Ryan knelt down and put the sift under Rossi's nose.
“They're exactly as The Enlightened One explained! I can't believe I witnessed this! To think, the genesis of a future civilization. Here, Ryan, I need you to put them in here.”
The dog rolled over on its back and Ryan noticed a small vial on his collar, which he detached from a clip. Using bathroom tweezers, he carefully transferred the stones, and the untold worlds within them, to the vial.

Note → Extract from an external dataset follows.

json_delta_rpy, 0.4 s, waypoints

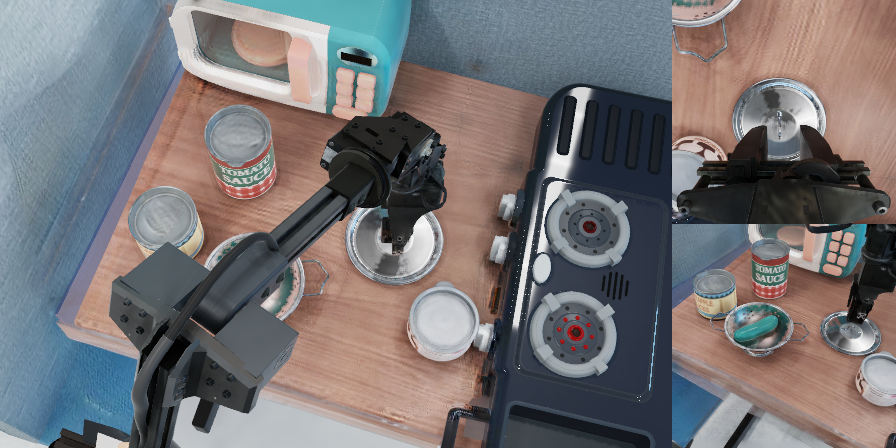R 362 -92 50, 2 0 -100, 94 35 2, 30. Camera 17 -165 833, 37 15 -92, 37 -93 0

Later, with the stones in tow, Rossi parted ways with Ryan in the backyard, new founder of species and infinitesimal cosmos he will never see.
“Will I ever see you again, Rossi?” asked Ryan, shielding his eyes from the bright sun.
“I can't say,” said Rossi, “but if I'm ever in the neighborhood...”
Rossi's canine form had already begun to dematerialize before Ryan. A light of great magnitude erupted from the dog's body, and Ryan was unable to see the material and very being of this extraterrestrial shoot out of the atmosphere and across the universe.